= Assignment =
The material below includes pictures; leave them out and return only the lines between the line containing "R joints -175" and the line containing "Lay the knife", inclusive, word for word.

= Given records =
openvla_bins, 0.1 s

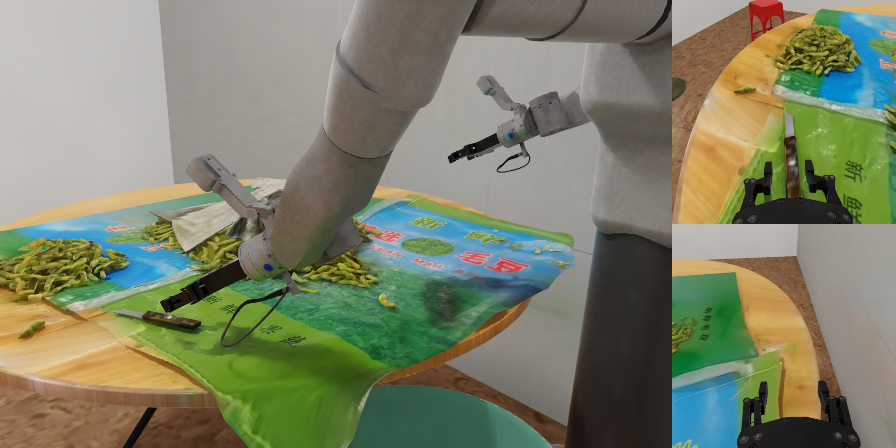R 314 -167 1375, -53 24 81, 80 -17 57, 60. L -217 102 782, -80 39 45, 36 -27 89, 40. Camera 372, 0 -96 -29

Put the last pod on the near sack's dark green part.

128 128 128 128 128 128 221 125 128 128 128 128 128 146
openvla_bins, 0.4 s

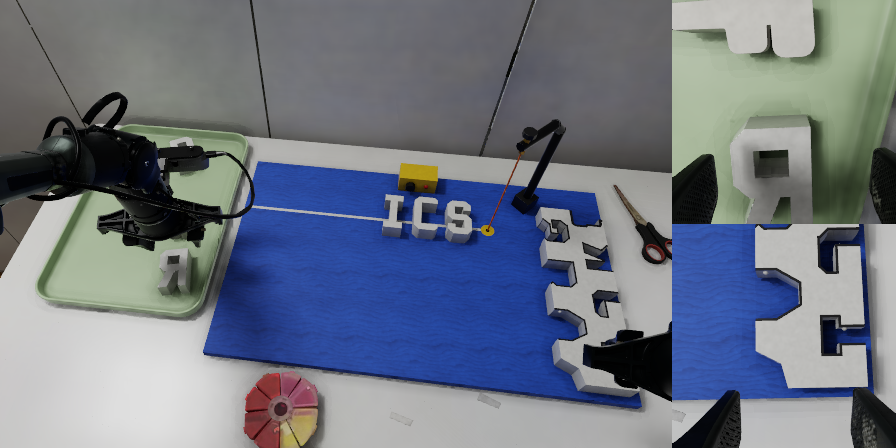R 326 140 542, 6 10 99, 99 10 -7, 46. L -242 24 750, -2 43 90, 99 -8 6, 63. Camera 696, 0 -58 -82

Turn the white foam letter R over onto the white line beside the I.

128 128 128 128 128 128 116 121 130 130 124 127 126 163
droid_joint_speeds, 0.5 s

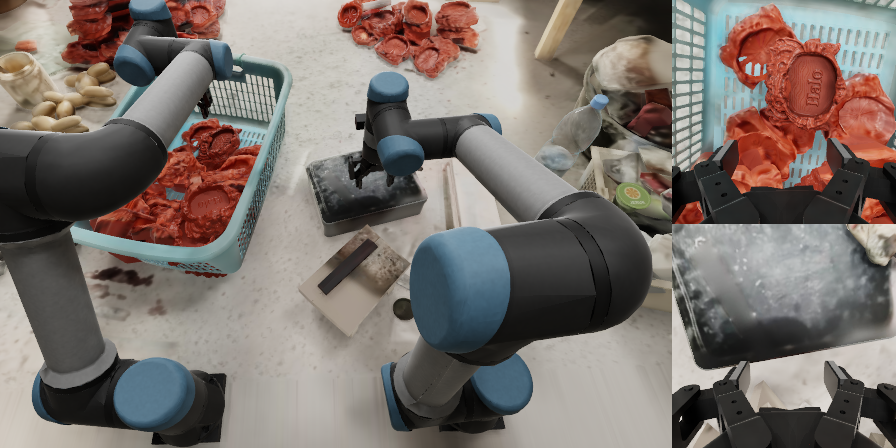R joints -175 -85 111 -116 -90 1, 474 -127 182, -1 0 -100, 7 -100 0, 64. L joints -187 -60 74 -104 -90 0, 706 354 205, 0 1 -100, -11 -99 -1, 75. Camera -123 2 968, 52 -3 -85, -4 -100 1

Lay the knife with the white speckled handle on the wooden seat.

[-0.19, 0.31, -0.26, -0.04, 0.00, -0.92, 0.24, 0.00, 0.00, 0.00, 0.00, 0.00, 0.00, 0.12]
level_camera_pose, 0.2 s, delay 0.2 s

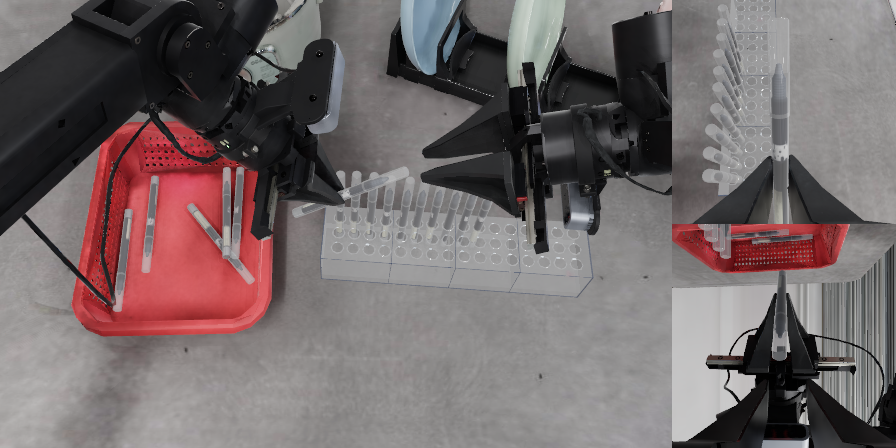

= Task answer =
R joints -175 -85 111 -116 -90 1, 474 -127 182, -1 0 -100, 7 -100 0, 64. L joints -187 -60 74 -104 -90 0, 706 354 205, 0 1 -100, -11 -99 -1, 75. Camera -123 2 968, 52 -3 -85, -4 -100 1

Lay the knife with the white speckled handle on the wooden seat.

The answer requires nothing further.